Extortion attacks on a variety of servers and clients on the network do not appear to exclude Network Attached Storage (NAS), which is common in home and business environments. One of the most well-known vendors in this sector, Taiwan’s QNAP, called its users over the weekend to urgently change certain network settings of the NAS available from the Internet to keep the data stored on it safe.
According to the information, vulnerability to ransomware and brute force attacks can be monitored using one of QNAP’s proprietary software, security advisor running under the QTS operating system – if the scanning process warns that the management interface is using an external IP address via HTTP. Certain system settings must be changed with immediate effect.

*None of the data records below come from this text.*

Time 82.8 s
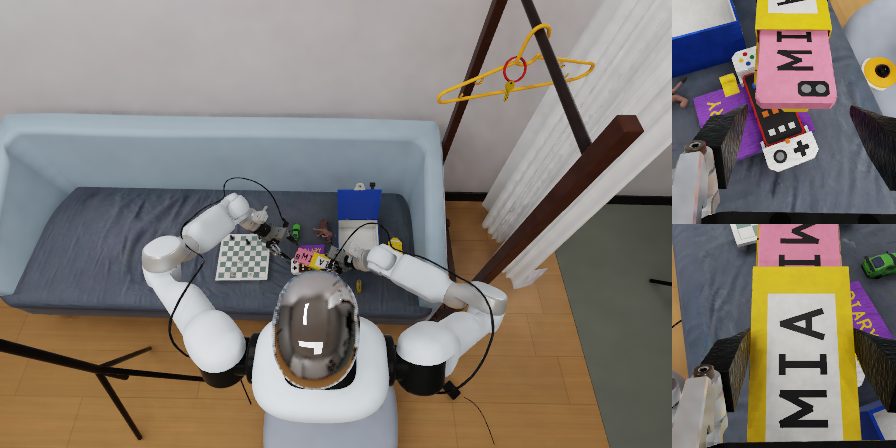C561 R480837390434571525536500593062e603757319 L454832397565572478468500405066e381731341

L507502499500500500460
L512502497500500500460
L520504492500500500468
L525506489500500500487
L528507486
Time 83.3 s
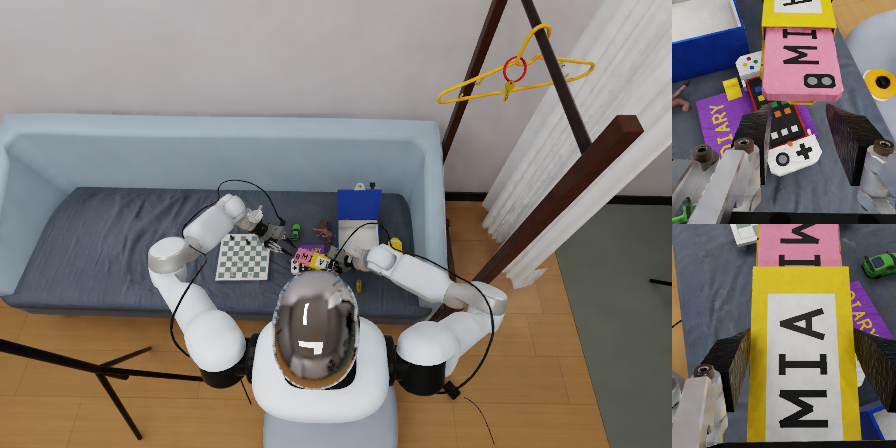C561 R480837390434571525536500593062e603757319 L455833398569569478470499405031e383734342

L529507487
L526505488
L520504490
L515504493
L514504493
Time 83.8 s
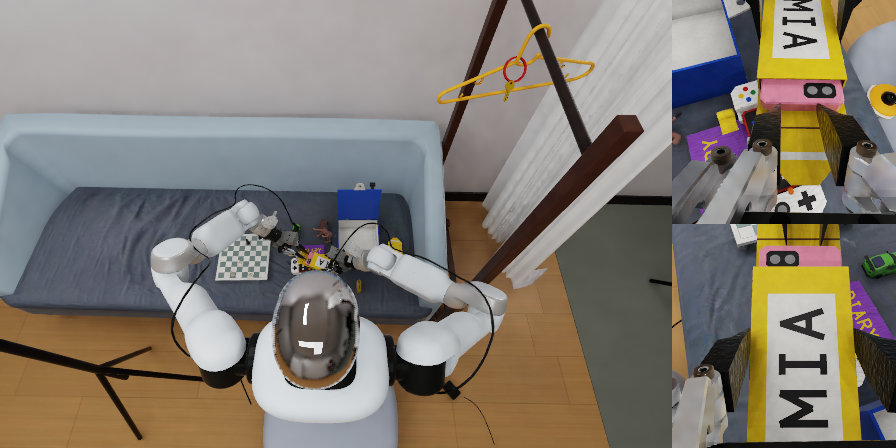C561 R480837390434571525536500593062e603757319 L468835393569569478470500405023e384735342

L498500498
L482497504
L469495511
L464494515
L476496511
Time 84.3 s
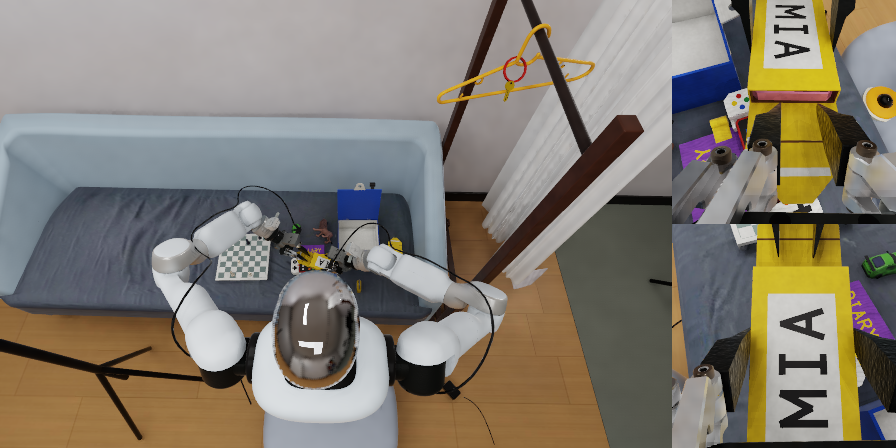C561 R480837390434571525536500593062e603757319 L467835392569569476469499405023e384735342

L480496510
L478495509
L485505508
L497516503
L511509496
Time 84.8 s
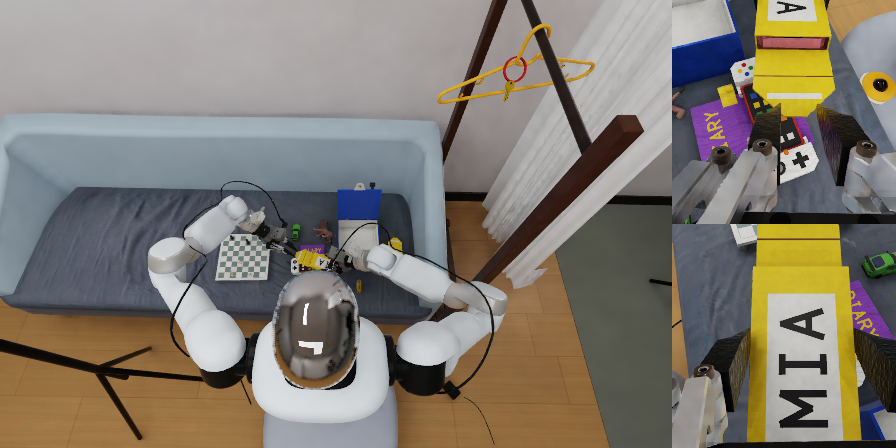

QNAP suggests that in this case, both router port forwarding and the NAS UPnP function should be urgently turned off. The manufacturer doesn’t mention other protection methods (port renumbering, using two-step authentication) in the description, nor does it specify exactly which attack users should fear, or whether a fix should be downloaded later.
However, citing user feedback, a BleepingComputer article wrote that this is the return of eChoraix (also known as QNAPcrypt), a ransomware first used in 2019 that specifically attacks QNAP NAS, while others say it has been more significant since Mid-December: Systems are accessed through a Photo Station vulnerability in QNAP Photo Manager.
At least two major attacks linked to eChoraix have been reported in recent years. During a recent series of attacks last May, QNAP required customers to confirm administrator passwords, enable IP access protection to protect the NAS, and use port numbering other than rule 443 and 8080.